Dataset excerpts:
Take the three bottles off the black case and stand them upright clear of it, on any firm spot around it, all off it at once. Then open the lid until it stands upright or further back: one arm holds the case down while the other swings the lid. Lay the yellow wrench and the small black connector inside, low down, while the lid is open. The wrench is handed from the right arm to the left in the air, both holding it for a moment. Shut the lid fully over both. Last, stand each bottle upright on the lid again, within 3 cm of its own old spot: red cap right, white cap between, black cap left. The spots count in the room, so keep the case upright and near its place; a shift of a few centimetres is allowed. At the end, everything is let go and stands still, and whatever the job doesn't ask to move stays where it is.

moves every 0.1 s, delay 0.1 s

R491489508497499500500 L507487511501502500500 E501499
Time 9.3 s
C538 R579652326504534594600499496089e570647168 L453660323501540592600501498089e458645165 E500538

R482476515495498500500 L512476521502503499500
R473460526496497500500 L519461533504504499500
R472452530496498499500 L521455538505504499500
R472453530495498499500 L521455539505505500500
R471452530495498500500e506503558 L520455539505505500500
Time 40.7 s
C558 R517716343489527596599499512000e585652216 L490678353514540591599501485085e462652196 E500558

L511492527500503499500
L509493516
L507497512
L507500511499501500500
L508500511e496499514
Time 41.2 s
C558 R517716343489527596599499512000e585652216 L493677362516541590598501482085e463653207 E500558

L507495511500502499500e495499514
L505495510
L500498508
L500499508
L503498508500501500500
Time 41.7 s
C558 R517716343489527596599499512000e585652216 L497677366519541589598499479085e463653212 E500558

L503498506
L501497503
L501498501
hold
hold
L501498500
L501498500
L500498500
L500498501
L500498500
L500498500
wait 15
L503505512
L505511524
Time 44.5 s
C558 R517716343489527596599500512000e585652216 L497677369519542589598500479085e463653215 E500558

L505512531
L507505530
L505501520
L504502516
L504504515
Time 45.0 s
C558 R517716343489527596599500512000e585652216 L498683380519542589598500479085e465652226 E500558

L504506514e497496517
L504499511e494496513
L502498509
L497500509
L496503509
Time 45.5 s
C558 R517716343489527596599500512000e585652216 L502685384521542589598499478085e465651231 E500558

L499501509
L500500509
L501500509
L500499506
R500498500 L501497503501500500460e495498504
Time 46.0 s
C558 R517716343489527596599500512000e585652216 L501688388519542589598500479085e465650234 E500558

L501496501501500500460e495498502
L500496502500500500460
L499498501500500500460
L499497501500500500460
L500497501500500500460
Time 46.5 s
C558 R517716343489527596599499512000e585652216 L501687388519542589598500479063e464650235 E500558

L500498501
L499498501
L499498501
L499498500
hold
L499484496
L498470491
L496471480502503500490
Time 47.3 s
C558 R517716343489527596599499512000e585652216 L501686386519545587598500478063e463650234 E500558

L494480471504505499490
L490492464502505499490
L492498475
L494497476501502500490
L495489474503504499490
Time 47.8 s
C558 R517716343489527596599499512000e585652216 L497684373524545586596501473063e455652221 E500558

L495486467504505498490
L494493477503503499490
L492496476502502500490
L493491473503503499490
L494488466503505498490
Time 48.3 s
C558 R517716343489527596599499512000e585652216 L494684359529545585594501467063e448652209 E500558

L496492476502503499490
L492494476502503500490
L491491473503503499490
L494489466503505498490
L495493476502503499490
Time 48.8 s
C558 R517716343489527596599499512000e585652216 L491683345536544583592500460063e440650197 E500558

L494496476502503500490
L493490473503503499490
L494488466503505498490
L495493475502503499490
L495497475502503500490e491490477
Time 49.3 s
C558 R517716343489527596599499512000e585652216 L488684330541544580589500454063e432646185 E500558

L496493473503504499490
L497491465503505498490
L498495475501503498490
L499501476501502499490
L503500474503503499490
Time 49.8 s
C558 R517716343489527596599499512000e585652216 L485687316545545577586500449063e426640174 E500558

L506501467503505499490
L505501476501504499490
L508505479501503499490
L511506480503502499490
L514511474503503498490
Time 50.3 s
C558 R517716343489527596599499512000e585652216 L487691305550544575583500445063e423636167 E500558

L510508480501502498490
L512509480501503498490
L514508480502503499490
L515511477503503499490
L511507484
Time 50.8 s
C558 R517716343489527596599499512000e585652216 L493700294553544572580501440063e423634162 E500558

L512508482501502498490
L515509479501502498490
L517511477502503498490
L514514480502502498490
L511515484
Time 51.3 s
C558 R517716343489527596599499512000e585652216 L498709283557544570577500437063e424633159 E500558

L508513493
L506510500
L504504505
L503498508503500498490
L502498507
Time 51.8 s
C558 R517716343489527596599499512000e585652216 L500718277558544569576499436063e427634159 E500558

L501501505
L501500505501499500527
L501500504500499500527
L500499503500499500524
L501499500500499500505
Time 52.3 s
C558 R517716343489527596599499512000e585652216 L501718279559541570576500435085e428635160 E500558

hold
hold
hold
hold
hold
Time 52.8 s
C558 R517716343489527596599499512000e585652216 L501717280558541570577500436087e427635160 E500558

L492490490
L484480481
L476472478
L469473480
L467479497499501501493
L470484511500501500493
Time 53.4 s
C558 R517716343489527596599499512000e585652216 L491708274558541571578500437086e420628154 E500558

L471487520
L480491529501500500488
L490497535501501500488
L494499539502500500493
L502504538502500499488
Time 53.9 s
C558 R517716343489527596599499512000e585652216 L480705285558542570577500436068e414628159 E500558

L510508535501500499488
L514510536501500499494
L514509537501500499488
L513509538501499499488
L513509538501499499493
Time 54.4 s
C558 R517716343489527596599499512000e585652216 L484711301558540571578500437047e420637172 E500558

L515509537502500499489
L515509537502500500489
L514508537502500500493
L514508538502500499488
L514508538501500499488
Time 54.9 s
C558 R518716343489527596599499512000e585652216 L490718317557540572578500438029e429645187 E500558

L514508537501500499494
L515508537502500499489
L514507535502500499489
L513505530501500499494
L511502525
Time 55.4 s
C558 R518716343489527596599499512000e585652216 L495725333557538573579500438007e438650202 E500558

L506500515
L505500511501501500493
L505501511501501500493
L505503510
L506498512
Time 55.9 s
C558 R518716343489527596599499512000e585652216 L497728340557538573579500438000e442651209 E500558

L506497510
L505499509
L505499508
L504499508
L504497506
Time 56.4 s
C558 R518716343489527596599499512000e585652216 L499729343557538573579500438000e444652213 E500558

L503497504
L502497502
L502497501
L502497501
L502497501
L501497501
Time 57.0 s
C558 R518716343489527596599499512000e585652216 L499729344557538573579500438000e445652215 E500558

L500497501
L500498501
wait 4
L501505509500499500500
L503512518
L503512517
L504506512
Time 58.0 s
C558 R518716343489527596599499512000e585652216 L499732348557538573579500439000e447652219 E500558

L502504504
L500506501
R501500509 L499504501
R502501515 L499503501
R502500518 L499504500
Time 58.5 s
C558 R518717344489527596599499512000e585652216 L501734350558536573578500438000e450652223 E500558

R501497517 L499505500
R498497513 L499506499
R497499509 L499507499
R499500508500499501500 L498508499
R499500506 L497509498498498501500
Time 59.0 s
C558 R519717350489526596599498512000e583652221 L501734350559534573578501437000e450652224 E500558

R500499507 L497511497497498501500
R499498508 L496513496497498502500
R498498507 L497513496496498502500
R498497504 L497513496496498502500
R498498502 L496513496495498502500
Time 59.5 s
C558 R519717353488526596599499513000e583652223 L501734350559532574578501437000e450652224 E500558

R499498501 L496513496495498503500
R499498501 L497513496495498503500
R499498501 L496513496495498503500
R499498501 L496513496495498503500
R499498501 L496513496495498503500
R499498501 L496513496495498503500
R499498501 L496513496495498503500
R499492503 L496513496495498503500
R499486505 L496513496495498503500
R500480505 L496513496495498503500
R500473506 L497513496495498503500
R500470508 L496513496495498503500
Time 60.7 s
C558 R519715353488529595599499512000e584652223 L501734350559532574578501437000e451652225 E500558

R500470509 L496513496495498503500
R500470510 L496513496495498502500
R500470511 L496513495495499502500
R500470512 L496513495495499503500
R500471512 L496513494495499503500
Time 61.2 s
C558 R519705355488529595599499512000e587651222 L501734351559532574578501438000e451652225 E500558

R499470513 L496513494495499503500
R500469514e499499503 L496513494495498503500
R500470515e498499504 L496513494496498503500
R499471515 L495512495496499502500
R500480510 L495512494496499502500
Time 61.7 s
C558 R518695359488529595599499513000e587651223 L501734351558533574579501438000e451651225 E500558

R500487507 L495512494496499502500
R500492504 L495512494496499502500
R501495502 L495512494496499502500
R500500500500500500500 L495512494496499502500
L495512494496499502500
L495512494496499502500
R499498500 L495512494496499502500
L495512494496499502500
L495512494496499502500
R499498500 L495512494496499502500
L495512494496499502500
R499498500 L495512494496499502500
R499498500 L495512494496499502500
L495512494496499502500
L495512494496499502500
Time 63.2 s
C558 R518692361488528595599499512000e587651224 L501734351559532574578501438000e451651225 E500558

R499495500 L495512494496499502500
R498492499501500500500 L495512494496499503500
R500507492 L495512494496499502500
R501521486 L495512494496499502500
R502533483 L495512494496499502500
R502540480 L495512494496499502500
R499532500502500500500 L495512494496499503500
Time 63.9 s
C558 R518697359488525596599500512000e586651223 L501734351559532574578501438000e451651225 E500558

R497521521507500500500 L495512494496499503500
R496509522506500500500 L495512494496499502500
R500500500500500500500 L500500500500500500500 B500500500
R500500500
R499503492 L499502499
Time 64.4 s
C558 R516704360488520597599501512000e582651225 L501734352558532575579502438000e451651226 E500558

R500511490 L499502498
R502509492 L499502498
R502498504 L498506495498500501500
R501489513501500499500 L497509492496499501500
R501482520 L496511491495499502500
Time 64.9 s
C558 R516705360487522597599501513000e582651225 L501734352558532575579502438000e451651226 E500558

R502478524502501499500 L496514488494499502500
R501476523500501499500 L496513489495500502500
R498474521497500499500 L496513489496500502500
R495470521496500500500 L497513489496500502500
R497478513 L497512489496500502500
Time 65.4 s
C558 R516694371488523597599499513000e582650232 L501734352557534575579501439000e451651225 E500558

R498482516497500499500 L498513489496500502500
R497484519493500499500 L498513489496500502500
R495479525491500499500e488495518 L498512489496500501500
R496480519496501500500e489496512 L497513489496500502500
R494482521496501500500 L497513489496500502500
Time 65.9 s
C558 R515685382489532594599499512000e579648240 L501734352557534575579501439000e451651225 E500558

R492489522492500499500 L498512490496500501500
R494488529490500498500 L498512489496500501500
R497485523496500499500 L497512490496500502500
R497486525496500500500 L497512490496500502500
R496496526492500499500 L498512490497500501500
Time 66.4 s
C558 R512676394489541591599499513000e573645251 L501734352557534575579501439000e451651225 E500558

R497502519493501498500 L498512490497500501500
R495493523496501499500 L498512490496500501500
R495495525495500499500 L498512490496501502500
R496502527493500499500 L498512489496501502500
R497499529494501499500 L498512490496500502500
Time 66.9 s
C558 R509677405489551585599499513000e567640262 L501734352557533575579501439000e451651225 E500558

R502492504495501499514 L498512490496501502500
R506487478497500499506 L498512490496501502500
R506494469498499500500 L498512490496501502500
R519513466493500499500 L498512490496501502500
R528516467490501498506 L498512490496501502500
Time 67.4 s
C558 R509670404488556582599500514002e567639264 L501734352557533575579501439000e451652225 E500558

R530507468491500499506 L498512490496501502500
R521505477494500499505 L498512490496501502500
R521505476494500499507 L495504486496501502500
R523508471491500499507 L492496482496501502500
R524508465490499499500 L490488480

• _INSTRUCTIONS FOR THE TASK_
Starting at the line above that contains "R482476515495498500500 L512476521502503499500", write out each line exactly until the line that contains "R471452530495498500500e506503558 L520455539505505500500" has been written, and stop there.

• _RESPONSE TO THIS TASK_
R482476515495498500500 L512476521502503499500
R473460526496497500500 L519461533504504499500
R472452530496498499500 L521455538505504499500
R472453530495498499500 L521455539505505500500
R471452530495498500500e506503558 L520455539505505500500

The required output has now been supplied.